You may take sick time, or paid time off, for granted, but 40% of the American private-sector workforce has no paid sick days. That is actually an optimistic average, because for low-wage industries, the percentages are much higher. For example, 79% of food service workers and hotel workers lack paid sick leave. To put that in perspective, nearly 60% of families below 200% of the poverty line have a family member who works full time, year-round.

Worldwide, at least 145 countries ensure access to paid sick days for short- or long-term illnesses, with 127 providing a week or more annually, but there is no U.S. federal law related to paid leave for private-sector workers. Efforts in Congress to gain approval of paid sick leave legislation remain stalled, so cities and states are taking the lead. Spirited campaigns are underway in Alaska, Arizona, California, Florida, Hawaii, Illinois, Iowa, Maryland, Michigan, Minnesota, Nebraska, New Jersey, New York, North Carolina, Oregon, Pennsylvania, South Carolina, and Washington.

Following Connecticut’s lead, Vermont and Massachusetts could be the next states to enact employer paid sick leave laws. The state of Connecticut and five cities (San Francisco; Washington, D.C.; Seattle; San Francisco; and Portland, Ore.) currently mandate that employers offer paid sick leave to at least a portion of their workforce. Closer to home, Milwaukee passed a mandatory paid sick leave law, but it was later struck down because Wisconsin has a constitutional provision that specifically bans mandatory sick leave laws. 

Jersey City, N.J., mandated sick leave within private businesses effective January 2014, when the city legislated that companies with fewer than 10 employees must allow them to earn five days of unpaid sick time per year. Companies over that threshold must give at least five days of paid sick time.

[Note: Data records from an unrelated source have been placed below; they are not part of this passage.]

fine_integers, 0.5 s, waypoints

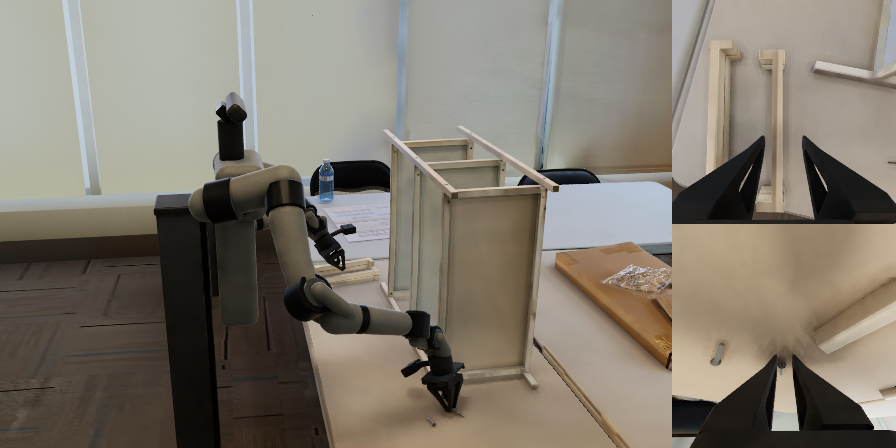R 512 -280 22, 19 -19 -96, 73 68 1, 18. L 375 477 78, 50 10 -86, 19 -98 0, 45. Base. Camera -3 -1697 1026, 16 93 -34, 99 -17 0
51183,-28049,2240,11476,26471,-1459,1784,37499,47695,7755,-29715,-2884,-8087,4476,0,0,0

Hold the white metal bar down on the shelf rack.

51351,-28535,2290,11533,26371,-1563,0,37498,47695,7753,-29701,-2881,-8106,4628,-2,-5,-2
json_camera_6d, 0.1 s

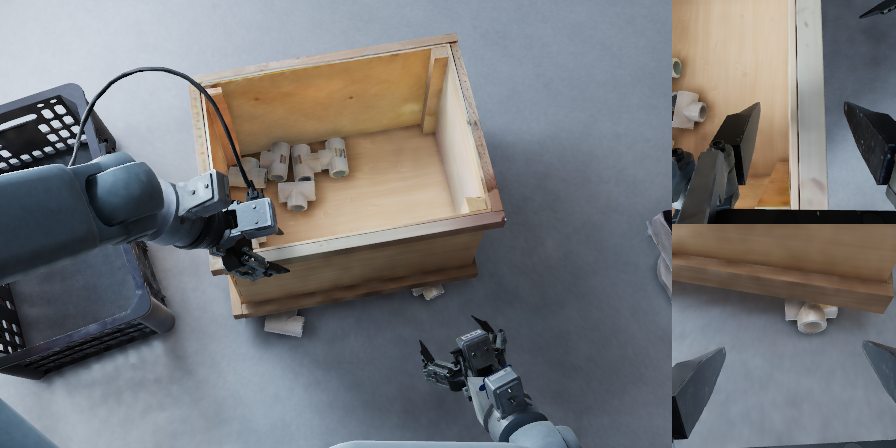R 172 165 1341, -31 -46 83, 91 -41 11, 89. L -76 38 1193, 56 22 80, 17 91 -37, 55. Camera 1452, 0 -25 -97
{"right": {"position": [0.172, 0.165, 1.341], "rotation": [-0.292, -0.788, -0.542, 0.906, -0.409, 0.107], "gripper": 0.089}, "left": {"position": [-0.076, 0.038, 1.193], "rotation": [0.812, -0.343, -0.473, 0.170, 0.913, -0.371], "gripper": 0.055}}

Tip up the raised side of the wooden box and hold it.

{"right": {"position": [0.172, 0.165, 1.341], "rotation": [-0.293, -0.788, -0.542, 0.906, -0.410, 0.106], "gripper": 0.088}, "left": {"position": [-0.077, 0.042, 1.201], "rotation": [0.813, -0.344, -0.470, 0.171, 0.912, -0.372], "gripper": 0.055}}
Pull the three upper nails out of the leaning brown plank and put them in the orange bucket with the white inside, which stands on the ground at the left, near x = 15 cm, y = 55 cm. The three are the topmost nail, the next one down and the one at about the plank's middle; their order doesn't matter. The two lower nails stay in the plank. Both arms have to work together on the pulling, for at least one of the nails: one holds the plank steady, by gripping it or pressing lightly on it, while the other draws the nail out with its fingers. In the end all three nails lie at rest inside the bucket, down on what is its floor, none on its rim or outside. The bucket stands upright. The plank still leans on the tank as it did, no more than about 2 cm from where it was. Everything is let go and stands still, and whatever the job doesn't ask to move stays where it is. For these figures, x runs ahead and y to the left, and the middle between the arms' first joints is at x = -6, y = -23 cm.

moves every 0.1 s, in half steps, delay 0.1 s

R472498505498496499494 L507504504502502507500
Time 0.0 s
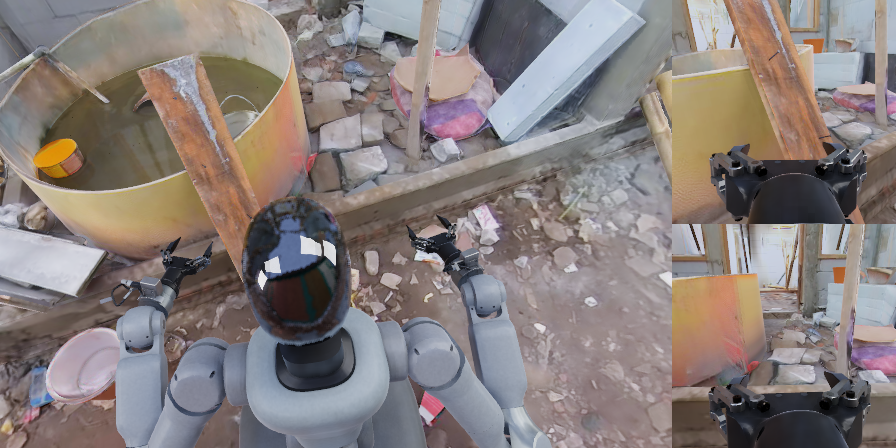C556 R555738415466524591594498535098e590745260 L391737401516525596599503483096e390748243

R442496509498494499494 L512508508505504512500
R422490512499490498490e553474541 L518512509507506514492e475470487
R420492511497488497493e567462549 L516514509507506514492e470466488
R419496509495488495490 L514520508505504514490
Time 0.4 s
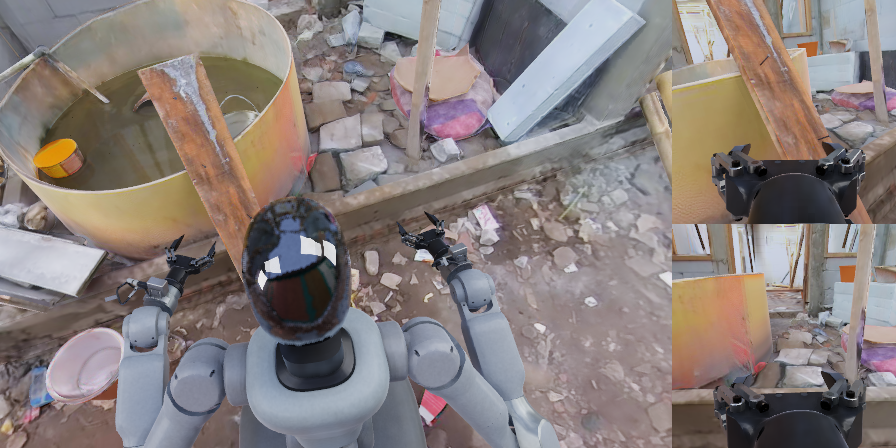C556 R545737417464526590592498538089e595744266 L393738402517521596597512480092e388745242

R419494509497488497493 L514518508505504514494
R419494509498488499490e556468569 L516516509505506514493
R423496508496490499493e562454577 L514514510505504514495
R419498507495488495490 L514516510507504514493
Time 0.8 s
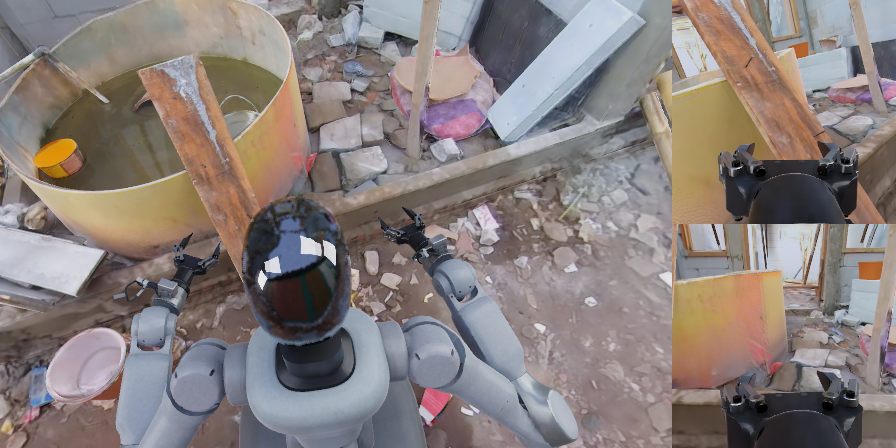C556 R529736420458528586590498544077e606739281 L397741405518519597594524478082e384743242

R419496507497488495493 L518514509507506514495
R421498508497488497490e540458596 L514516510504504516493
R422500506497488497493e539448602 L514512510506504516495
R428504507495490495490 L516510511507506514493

There is a grace period of at least 90 days before sick time can be used, to allow for probationary periods, etc. It is expected that the new law will benefit approximately 30,000 workers. In the state’s second largest city — a corporate haven known as “Wall Street West” — 20% of families live on less than $25,000 per year.

New York City followed suit for companies that employ more than 20 workers. Also this past January, the City of Portland, Ore., decided that businesses with six or more employees must provide up to 40 hours of paid sick leave annually. Smaller businesses are required to allow employees to accrue 40 hours of unpaid sick time per year.

Social-economic effects of mandating sick leave

San Francisco first passed a provisional law in 2004. It outperformed its neighboring counties in terms of job growth in the years after its sick leave program went into effect. In November 2006, voters then passed a ballot initiative making the city the first in the country to guarantee paid sick days to all. Workers in businesses with 10 or fewer employees earn up to five days per year, while workers at larger businesses earn nine days. Results are mixed: While overall employment rates in San Francisco have not suffered, 28% of employees in the “bottom wage quartile” faced layoffs or reductions in hours as a result of the mandate.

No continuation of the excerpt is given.